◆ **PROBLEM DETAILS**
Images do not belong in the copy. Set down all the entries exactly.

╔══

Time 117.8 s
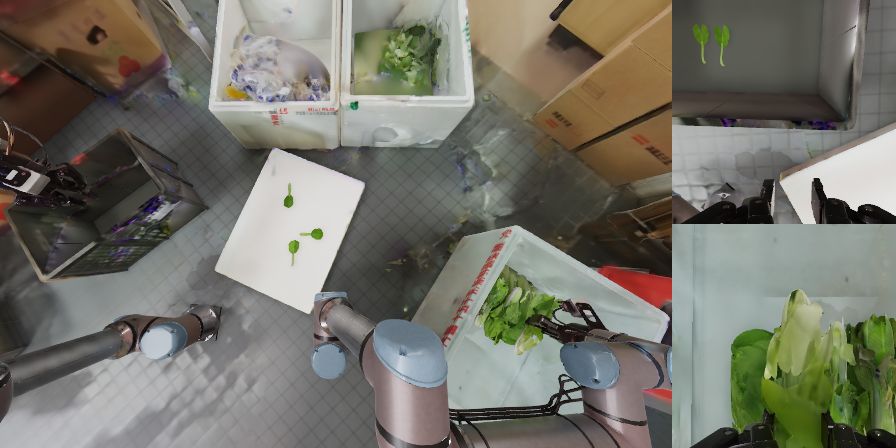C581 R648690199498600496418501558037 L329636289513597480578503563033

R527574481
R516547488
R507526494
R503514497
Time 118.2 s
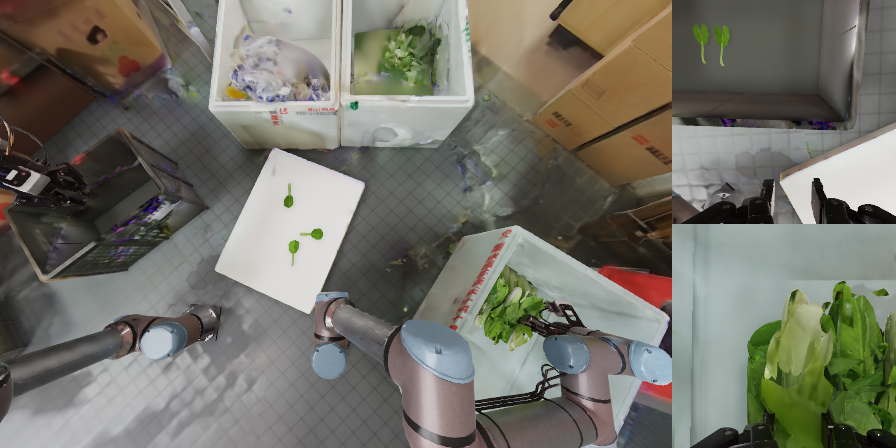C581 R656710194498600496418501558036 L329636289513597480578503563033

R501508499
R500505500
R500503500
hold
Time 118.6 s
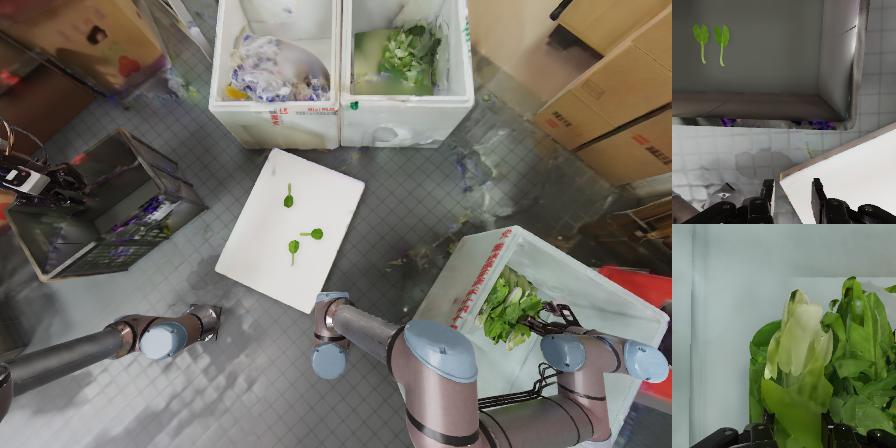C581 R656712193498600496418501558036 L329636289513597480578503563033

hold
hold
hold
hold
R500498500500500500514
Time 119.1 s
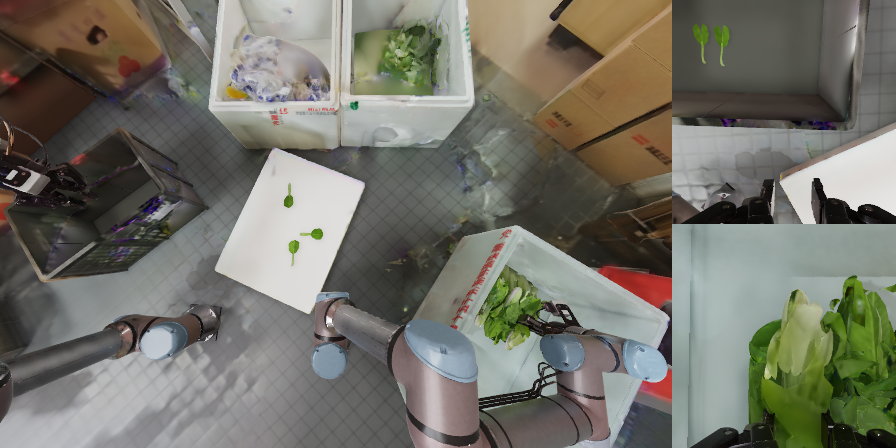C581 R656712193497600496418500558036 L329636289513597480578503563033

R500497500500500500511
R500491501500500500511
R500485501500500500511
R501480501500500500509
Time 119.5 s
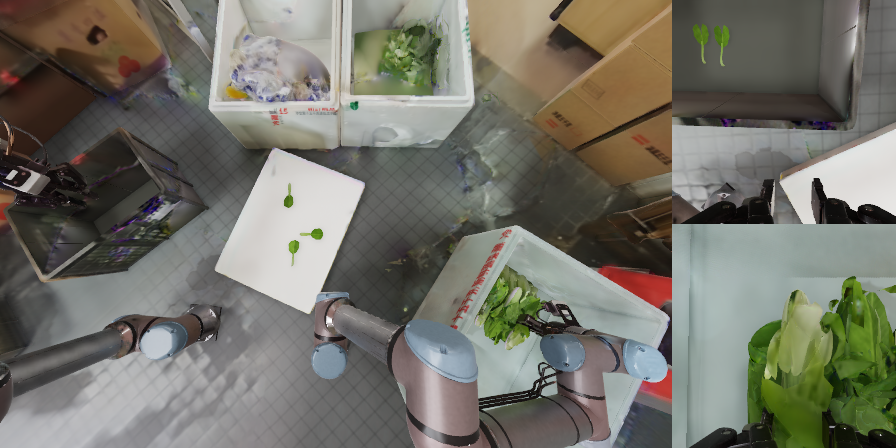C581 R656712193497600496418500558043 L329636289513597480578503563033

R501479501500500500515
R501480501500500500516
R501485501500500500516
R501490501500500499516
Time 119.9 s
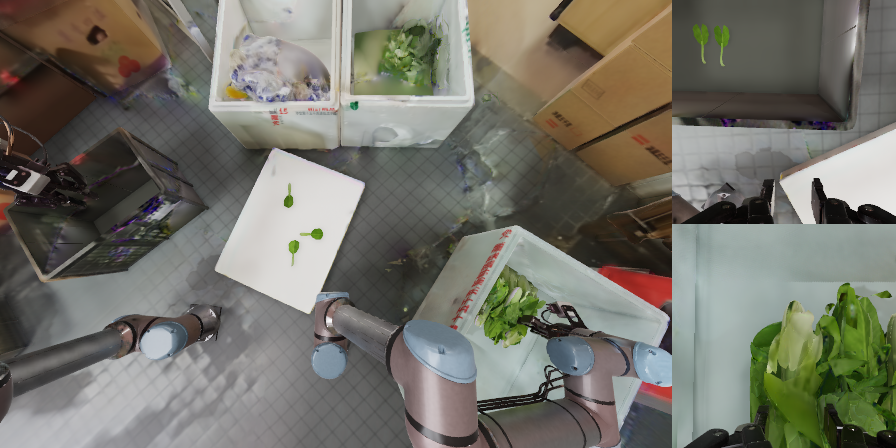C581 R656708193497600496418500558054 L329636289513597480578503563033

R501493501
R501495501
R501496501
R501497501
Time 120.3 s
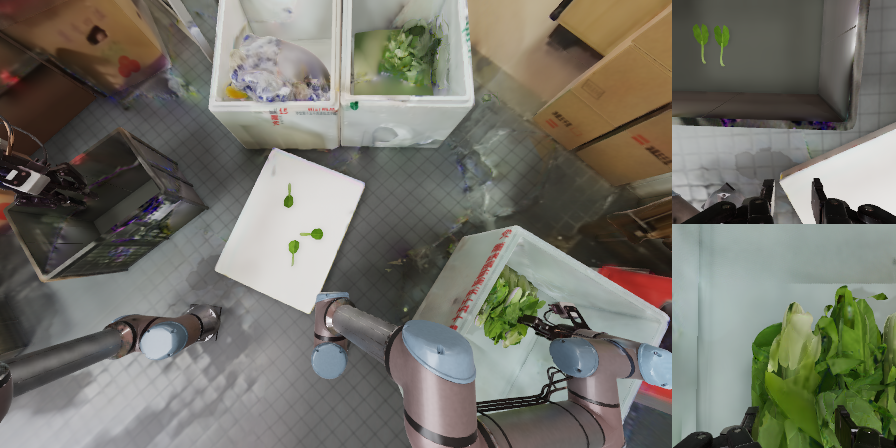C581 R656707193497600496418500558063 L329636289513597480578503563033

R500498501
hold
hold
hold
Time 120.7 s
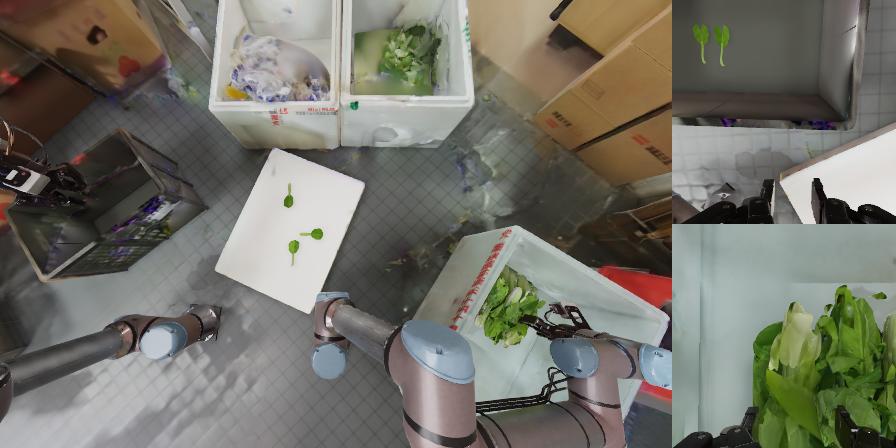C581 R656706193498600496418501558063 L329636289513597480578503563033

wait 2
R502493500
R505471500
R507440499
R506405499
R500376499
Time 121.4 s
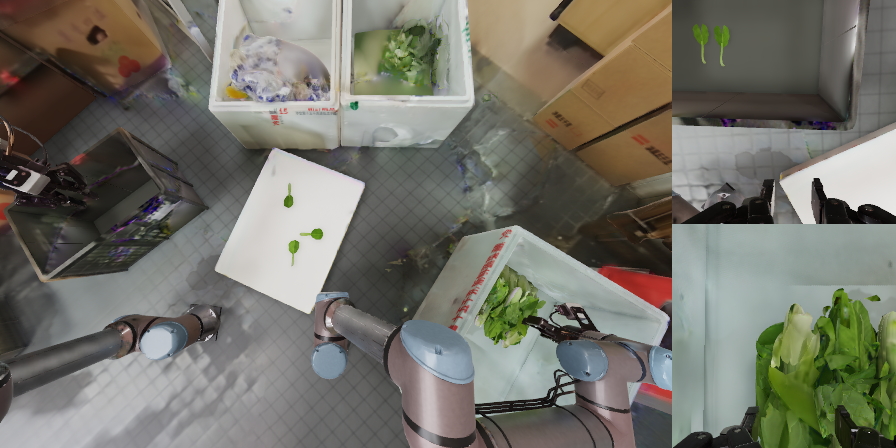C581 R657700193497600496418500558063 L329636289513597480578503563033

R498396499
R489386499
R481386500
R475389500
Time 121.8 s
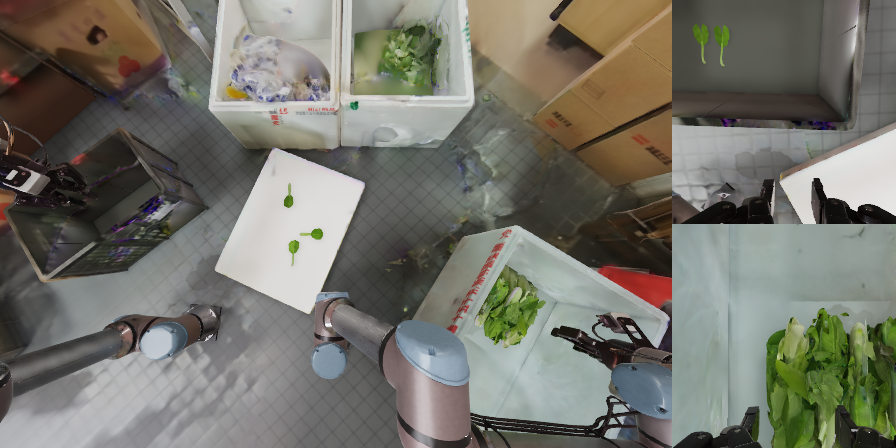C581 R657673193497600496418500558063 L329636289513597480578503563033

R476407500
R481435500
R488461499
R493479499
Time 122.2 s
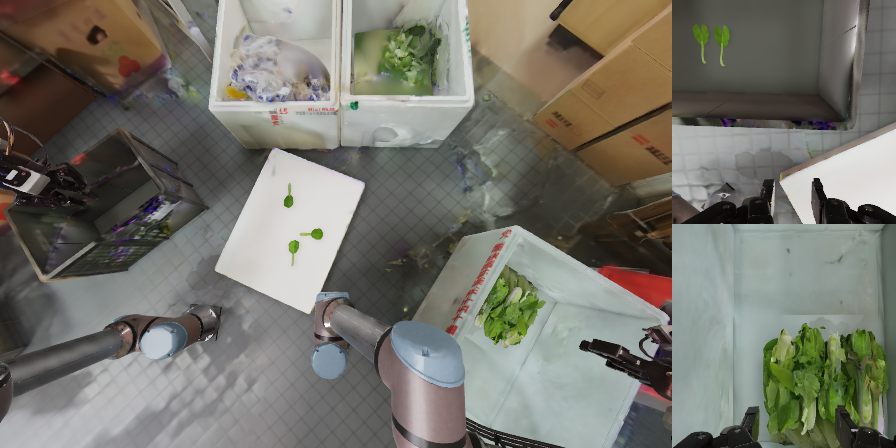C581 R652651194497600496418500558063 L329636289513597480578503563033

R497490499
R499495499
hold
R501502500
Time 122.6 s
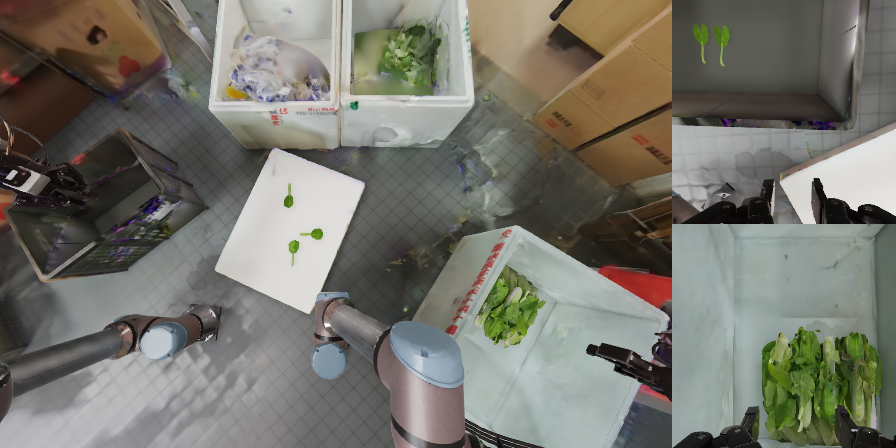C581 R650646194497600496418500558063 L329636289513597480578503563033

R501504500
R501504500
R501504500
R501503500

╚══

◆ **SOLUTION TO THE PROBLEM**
Time 117.8 s
C581 R648690199498600496418501558037 L329636289513597480578503563033

R527574481
R516547488
R507526494
R503514497
Time 118.2 s
C581 R656710194498600496418501558036 L329636289513597480578503563033

R501508499
R500505500
R500503500
hold
Time 118.6 s
C581 R656712193498600496418501558036 L329636289513597480578503563033

hold
hold
hold
hold
R500498500500500500514
Time 119.1 s
C581 R656712193497600496418500558036 L329636289513597480578503563033

R500497500500500500511
R500491501500500500511
R500485501500500500511
R501480501500500500509
Time 119.5 s
C581 R656712193497600496418500558043 L329636289513597480578503563033

R501479501500500500515
R501480501500500500516
R501485501500500500516
R501490501500500499516
Time 119.9 s
C581 R656708193497600496418500558054 L329636289513597480578503563033

R501493501
R501495501
R501496501
R501497501
Time 120.3 s
C581 R656707193497600496418500558063 L329636289513597480578503563033

R500498501
hold
hold
hold
Time 120.7 s
C581 R656706193498600496418501558063 L329636289513597480578503563033

wait 2
R502493500
R505471500
R507440499
R506405499
R500376499
Time 121.4 s
C581 R657700193497600496418500558063 L329636289513597480578503563033

R498396499
R489386499
R481386500
R475389500
Time 121.8 s
C581 R657673193497600496418500558063 L329636289513597480578503563033

R476407500
R481435500
R488461499
R493479499
Time 122.2 s
C581 R652651194497600496418500558063 L329636289513597480578503563033

R497490499
R499495499
hold
R501502500
Time 122.6 s
C581 R650646194497600496418500558063 L329636289513597480578503563033

R501504500
R501504500
R501504500
R501503500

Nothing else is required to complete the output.